Note that create_tool_def() may not create perfect
results, so you must review the generated code before using it. But it
is a huge time-saver nonetheless, and removes the tedious boilerplate
generation you’d have to do otherwise.
That’s all we need to do! Let’s retry our query:
chat$chat("How long ago exactly was the moment Neil Armstrong touched down on the moon?")
#> Neil Armstrong touched down on the moon on July 20, 1969, at 20:17 UTC.
#>
#> To calculate the time elapsed from that moment until the current time (September 18, 2024, 17:47:19
#> UTC), we need to break it down.
#>
#> 1. From July 20, 1969, 20:17 UTC to July 20, 2024, 20:17 UTC is exactly 55 years.
#> 2. From July 20, 2024, 20:17 UTC to September 18, 2024, 17:47:19 UTC, we need to further break down:
#>
#>    - From July 20, 2024, 20:17 UTC to September 18, 2024, 17:47:19 UTC, which is:
#>      - 1 full month (August)
#>      - 30 – 20 = 10 days of July
#>      - 18 days of September until 17:47:19 UTC
#>
#> So, in detail:
#>    - 55 years
#>    - 1 month
#>    - 28 days
#>    - From July 20, 2024, 20:17 UTC to July 20, 2024, 17:47:19 UTC: 23 hours, 30 minutes, and 19 seconds
#>
#> Time Total:
#> - 55 years
#> - 1 month
#> - 28 days
#> - 23 hours
#> - 30 minutes
#> - 19 seconds
#>
#> This is the exact time that has elapsed since Neil Armstrong's historic touchdown on the moon.That’s correct! Without any further guidance, the chat model decided to call our tool function and successfully used its result in formulating its response.
(Full disclosure: I originally tried this example with the default
model of gpt-4o-mini and it got the tool calling right but
the date math wrong, hence the explicit
model="gpt-4o".)
This tool example was extremely simple, but you can imagine doing much more interesting things from tool functions: calling APIs, reading from or writing to a database, kicking off a complex simulation, or even calling a complementary GenAI model (like an image generator). Or if you are using ellmer in a Shiny app, you could use tools to set reactive values, setting off a chain of reactive updates.
Remember that tool arguments come from the LLM, and tool results are returned to the LLM. This implies that you should keep both as simple as possible.
Inputs to a tool call, must be defined by
type_boolean(), type_integer(),
type_number(), type_string(),
type_enum(), type_array(), or
type_object(). We recommend keeping them as simple as
possible, focussing on basic scalar types as much as you can.

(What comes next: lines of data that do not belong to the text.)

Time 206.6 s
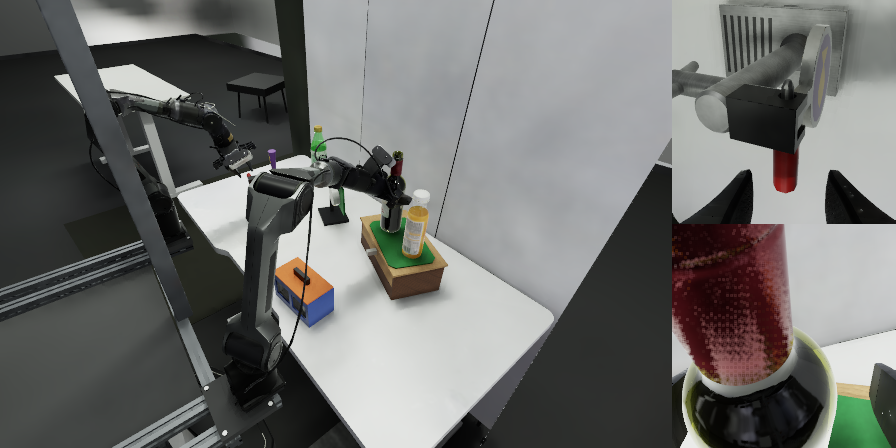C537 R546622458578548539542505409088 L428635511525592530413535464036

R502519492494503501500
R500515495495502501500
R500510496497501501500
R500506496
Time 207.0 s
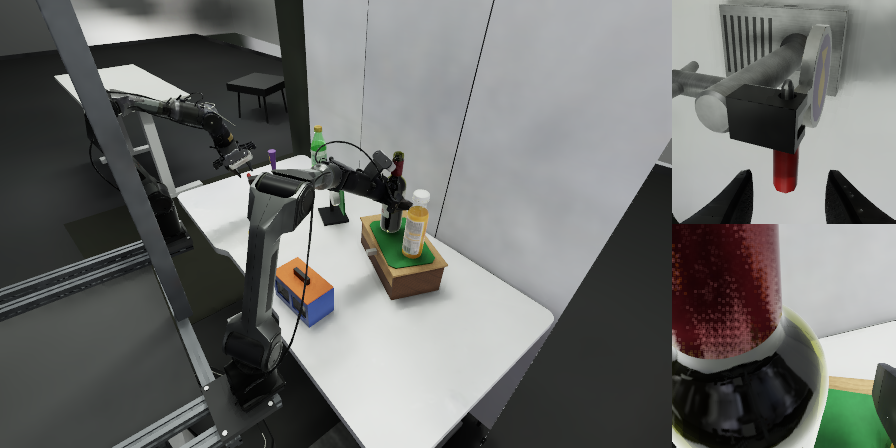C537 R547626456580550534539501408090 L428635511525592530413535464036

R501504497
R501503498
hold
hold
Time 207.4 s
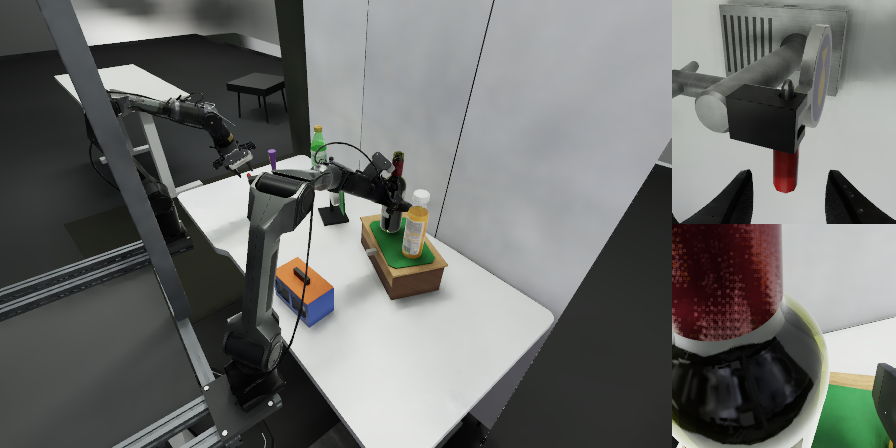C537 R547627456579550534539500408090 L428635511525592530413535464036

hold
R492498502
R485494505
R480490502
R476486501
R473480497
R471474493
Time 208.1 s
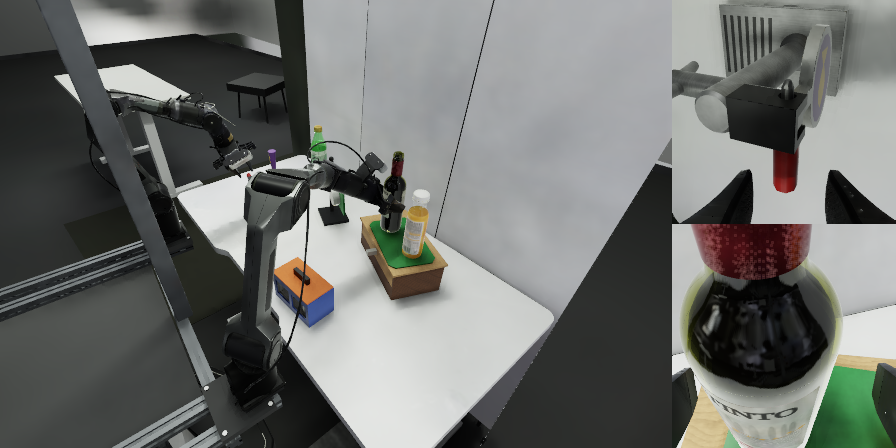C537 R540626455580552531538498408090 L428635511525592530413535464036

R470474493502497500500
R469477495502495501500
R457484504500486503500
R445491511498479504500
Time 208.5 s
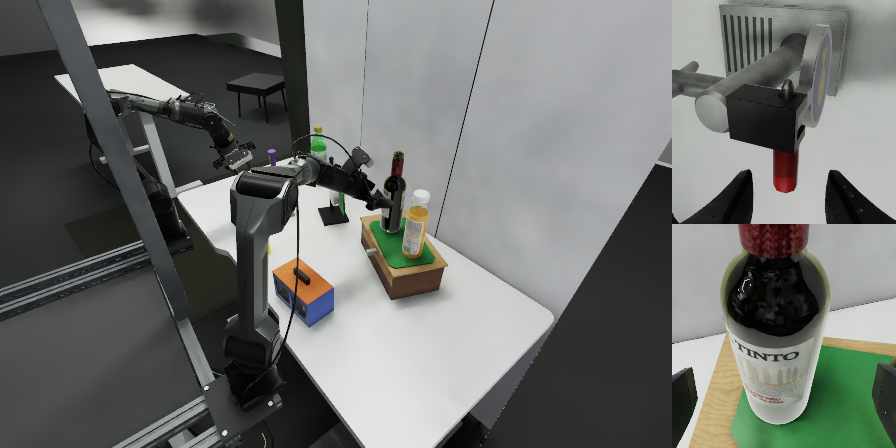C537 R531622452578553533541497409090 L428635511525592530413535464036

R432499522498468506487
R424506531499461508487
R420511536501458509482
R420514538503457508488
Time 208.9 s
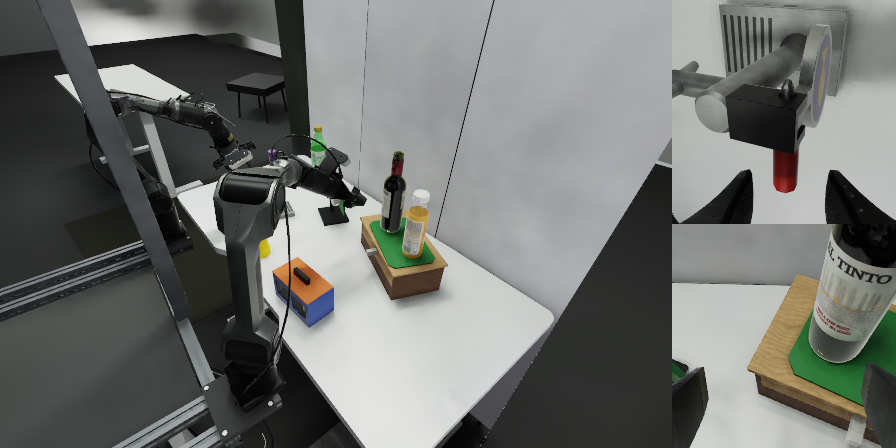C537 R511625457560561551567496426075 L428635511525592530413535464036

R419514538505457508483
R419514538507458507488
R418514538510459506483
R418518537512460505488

The output of the tool call will be interpreted by the LLM, just as if you had typed that information into the data. That means you’ll generally want to produce text or other atomic vectors. For more complex data, ellmer will automatically serialize the result to JSON, which LLMs generally seem to be good at understanding.
To show off these ideas, here’s a slightly more complicated example
simulating a weather API that returns data for multiple cities at once.

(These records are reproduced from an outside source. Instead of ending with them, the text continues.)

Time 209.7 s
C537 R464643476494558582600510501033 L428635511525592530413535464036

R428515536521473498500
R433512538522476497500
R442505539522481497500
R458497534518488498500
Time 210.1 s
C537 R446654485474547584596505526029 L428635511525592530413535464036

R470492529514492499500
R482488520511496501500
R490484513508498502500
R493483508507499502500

The get_weather() function returns a data frame that ellmer
will automatically convert into JSON in row-major format, which our
experiments suggest is good for LLMs.
raining <- c(London = "heavy", Houston = "none", Chicago = "overcast")

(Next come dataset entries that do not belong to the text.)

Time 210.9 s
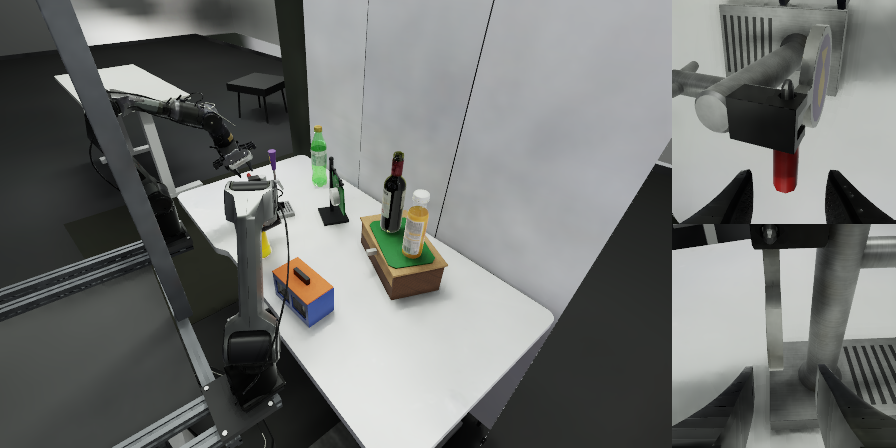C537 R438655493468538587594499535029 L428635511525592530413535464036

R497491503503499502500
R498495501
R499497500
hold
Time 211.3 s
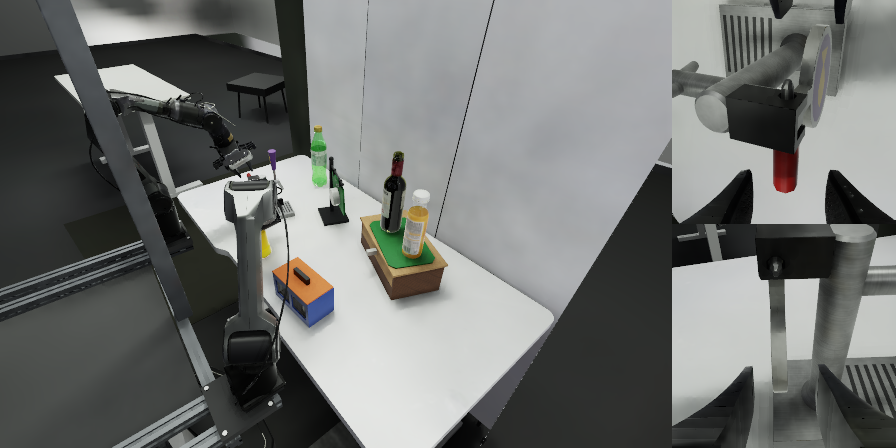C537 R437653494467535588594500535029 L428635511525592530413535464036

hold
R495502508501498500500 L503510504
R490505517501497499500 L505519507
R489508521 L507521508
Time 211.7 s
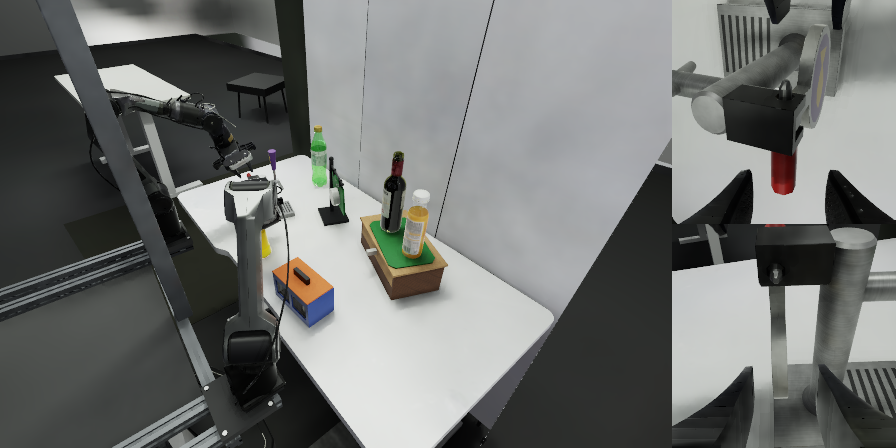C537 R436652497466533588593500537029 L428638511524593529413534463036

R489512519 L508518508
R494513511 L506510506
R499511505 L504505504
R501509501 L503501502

temperature <- c(London = "cool", Houston = "hot", Chicago = "warm")
wind <- c(London = "strong", Houston = "weak", Chicago = "strong")
get_weather <- function(cities) {
  data.frame(
    city = cities,
    raining = unname(raining[cities]),
    temperature = unname(temperature[cities]),
    wind = unname(wind[cities])
  )
}
chat <- chat_openai()
#> Using model = "gpt-4.1".
chat$register_tool(tool( 
  get_weather,
  "Report on weather conditions in multiple cities. For efficiency, request all 
  weather updates using a single tool call",
  cities = type_array("City names", type_string())
))
chat$chat("Give me a weather udpate for London and Chicago")
#> ◯ [tool call] get_weather(cities = list("London", "Chicago"))
#> ● #> [{"city":"London","raining":"heavy","temperature":"cool","wind":"strong"}…
#> Here is the weather update:
#> 
#> - London: It's currently raining heavily, the temperature is cool, and there 
#> are strong winds.
#> - Chicago: The weather is overcast, it's warm, and strong winds are present.